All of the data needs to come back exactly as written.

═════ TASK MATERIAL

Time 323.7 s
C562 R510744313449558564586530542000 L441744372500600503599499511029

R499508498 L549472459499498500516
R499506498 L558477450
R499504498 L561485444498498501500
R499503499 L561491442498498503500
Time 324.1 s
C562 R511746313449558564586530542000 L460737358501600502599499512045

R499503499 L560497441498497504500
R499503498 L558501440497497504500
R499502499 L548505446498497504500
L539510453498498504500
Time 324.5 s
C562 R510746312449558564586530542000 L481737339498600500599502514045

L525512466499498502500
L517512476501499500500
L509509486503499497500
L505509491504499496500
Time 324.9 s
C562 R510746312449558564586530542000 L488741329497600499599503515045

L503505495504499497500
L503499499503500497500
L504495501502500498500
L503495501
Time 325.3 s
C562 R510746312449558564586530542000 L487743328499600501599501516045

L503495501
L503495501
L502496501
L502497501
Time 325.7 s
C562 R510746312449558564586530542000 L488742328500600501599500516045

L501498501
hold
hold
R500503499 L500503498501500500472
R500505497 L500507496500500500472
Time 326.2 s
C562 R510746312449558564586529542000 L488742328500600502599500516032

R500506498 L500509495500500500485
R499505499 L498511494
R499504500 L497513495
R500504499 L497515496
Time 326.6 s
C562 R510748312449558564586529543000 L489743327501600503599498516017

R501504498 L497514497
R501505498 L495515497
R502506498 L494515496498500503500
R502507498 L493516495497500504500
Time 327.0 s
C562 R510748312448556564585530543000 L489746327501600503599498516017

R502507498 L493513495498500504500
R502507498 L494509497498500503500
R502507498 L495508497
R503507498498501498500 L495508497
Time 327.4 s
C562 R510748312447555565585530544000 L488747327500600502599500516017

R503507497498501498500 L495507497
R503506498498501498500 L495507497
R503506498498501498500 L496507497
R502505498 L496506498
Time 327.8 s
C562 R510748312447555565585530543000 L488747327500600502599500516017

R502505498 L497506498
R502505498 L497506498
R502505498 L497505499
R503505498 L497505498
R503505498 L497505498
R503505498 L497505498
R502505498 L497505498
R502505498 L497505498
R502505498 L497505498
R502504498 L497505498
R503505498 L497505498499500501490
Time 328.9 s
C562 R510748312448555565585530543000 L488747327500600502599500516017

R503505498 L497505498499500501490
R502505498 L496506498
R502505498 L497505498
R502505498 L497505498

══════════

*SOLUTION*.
Time 323.7 s
C562 R510744313449558564586530542000 L441744372500600503599499511029

R499508498 L549472459499498500516
R499506498 L558477450
R499504498 L561485444498498501500
R499503499 L561491442498498503500
Time 324.1 s
C562 R511746313449558564586530542000 L460737358501600502599499512045

R499503499 L560497441498497504500
R499503498 L558501440497497504500
R499502499 L548505446498497504500
L539510453498498504500
Time 324.5 s
C562 R510746312449558564586530542000 L481737339498600500599502514045

L525512466499498502500
L517512476501499500500
L509509486503499497500
L505509491504499496500
Time 324.9 s
C562 R510746312449558564586530542000 L488741329497600499599503515045

L503505495504499497500
L503499499503500497500
L504495501502500498500
L503495501
Time 325.3 s
C562 R510746312449558564586530542000 L487743328499600501599501516045

L503495501
L503495501
L502496501
L502497501
Time 325.7 s
C562 R510746312449558564586530542000 L488742328500600501599500516045

L501498501
hold
hold
R500503499 L500503498501500500472
R500505497 L500507496500500500472
Time 326.2 s
C562 R510746312449558564586529542000 L488742328500600502599500516032

R500506498 L500509495500500500485
R499505499 L498511494
R499504500 L497513495
R500504499 L497515496
Time 326.6 s
C562 R510748312449558564586529543000 L489743327501600503599498516017

R501504498 L497514497
R501505498 L495515497
R502506498 L494515496498500503500
R502507498 L493516495497500504500
Time 327.0 s
C562 R510748312448556564585530543000 L489746327501600503599498516017

R502507498 L493513495498500504500
R502507498 L494509497498500503500
R502507498 L495508497
R503507498498501498500 L495508497
Time 327.4 s
C562 R510748312447555565585530544000 L488747327500600502599500516017

R503507497498501498500 L495507497
R503506498498501498500 L495507497
R503506498498501498500 L496507497
R502505498 L496506498
Time 327.8 s
C562 R510748312447555565585530543000 L488747327500600502599500516017

R502505498 L497506498
R502505498 L497506498
R502505498 L497505499
R503505498 L497505498
R503505498 L497505498
R503505498 L497505498
R502505498 L497505498
R502505498 L497505498
R502505498 L497505498
R502504498 L497505498
R503505498 L497505498499500501490
Time 328.9 s
C562 R510748312448555565585530543000 L488747327500600502599500516017

R503505498 L497505498499500501490
R502505498 L496506498
R502505498 L497505498
R502505498 L497505498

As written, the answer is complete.